Coursera Data Science Specialization: Statistical Inference Course Project part 1

Part 1 of my Statistical Inference project, part of the Johns Hopkins Data Science Specialization on Coursera.
You can find the .Rmd (R Markdown) format here, the html result here and the Rpubs pubblication here.
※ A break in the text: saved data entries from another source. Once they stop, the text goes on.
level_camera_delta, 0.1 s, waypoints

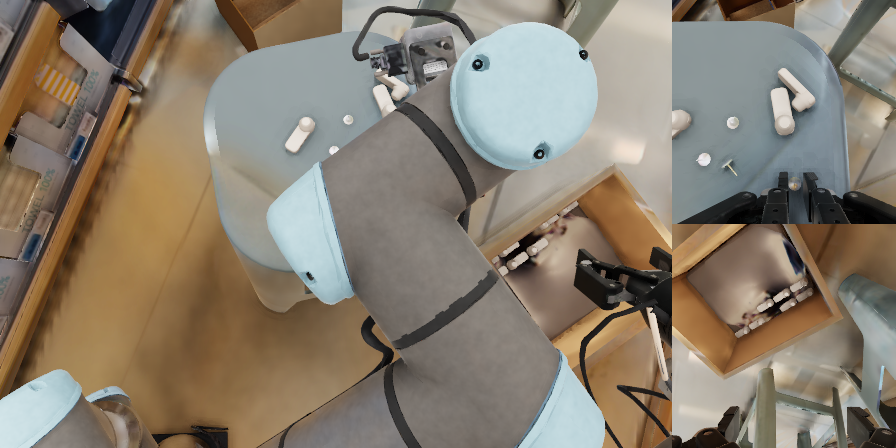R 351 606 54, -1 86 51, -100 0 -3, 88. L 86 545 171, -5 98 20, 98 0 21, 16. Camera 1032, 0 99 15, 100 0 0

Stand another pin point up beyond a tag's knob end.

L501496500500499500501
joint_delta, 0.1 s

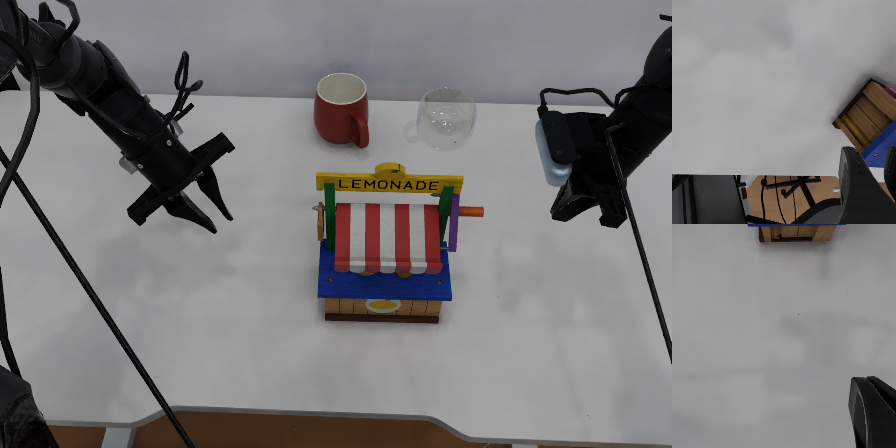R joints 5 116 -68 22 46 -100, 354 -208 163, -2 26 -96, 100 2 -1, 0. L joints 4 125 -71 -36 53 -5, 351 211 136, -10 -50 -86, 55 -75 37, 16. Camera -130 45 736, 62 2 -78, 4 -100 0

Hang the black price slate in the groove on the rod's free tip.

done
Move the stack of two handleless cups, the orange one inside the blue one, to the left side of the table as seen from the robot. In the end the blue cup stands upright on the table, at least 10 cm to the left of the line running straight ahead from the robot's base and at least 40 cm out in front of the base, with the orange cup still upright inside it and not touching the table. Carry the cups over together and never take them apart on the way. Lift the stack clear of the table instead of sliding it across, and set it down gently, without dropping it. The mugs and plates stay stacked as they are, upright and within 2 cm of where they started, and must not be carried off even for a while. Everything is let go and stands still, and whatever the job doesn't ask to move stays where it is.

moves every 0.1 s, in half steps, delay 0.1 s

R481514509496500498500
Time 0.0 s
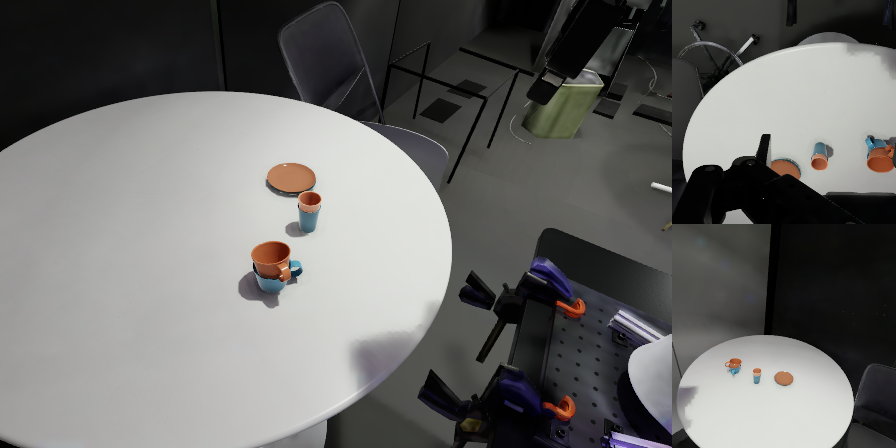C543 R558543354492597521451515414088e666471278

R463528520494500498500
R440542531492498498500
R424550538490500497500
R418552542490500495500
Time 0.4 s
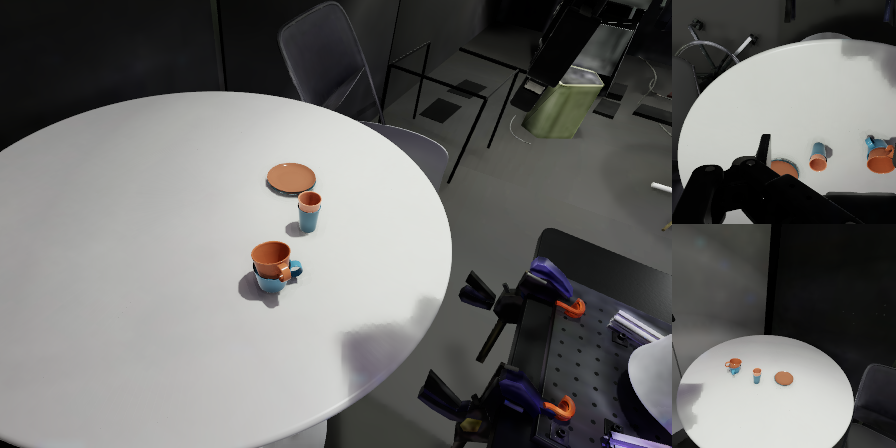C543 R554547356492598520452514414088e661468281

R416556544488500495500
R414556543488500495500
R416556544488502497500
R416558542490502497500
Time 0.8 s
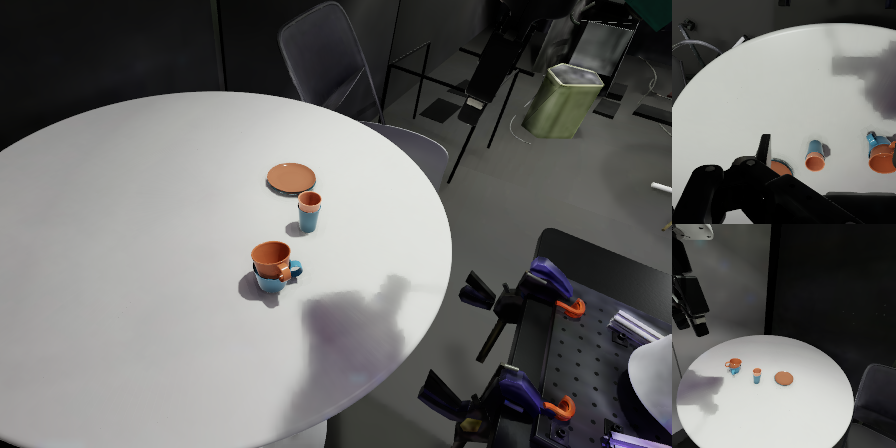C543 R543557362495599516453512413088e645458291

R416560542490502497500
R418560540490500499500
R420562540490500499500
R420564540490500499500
Statistical Inference Course Project Part 1: Simulation

Massimiliano Figini
October 9, 2016

Investigation of the exponential distribution in R and comparation with the Central Limit Theorem.

Instruction:
1) 1000 Simulation
2) 40 exponentials
3) Lambda = 0.2

 

# Basic settings
knitr::opts_chunk$set(echo = TRUE,tidy.opts=list(width.cutoff=60),tidy=TRUE)
set.seed(1983)
# Main variables
Lambda = 0.2
Simulation <- NULL
for (i in 1 : 1000) Simulation = c(Simulation, mean(rexp(40,Lambda)))

 

QUESTION 1: Show the sample mean and compare it to the theoretical mean of the distribution.
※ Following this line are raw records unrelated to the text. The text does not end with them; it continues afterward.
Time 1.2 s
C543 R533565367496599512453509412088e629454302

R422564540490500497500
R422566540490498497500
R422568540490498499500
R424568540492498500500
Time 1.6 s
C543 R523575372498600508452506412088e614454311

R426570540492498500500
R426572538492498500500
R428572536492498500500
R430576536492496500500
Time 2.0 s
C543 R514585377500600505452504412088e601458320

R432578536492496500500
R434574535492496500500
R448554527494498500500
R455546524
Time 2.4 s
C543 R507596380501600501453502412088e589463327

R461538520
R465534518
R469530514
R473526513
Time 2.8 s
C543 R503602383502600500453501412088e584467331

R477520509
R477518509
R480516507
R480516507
Theoretical mean is 1/Lambda, sample mean is the mean of the simulation values.

TheoreticalMean <- 1/Lambda
SampleMean <- mean(Simulation)
paste("Theoretical mean is", round(TheoreticalMean, 3), "sample mean is", 
    round(SampleMean, 3))
## [1] "Theoretical mean is 5 sample mean is 5.028"

The sample mean is very close to the theoretical mean.

 

QUESTION 2: Show how variable the sample is (via variance) and compare it to the theoretical variance of the distribution.

I can calculate theoretical variance by dividing 1/Lambda for the square root of the number of exponenentials and squaring all.

TheoreticalVariance <- ((1/Lambda)/sqrt(40))^2
SampleVariance <- var(Simulation)
paste("Theoretical variance is", TheoreticalVariance, "sample variance is", 
    round(SampleVariance, 3))
## [1] "Theoretical variance is 0.625 sample variance is 0.617"

The sample variance is very close to the theoretical variance.

 

QUESTION 3: Show that the distribution is approximately normal.

Using an histogram I can easily see if the distribution is approximately normal.

hist(Simulation, probability = TRUE, breaks = 40, col = "red", 
    main = "Distribution", xlab = "Simulation means")
lines(density(Simulation), lwd = 3, col = "black")

image.png

The distribution of averages of random sampled exponentials is like a normal distribution.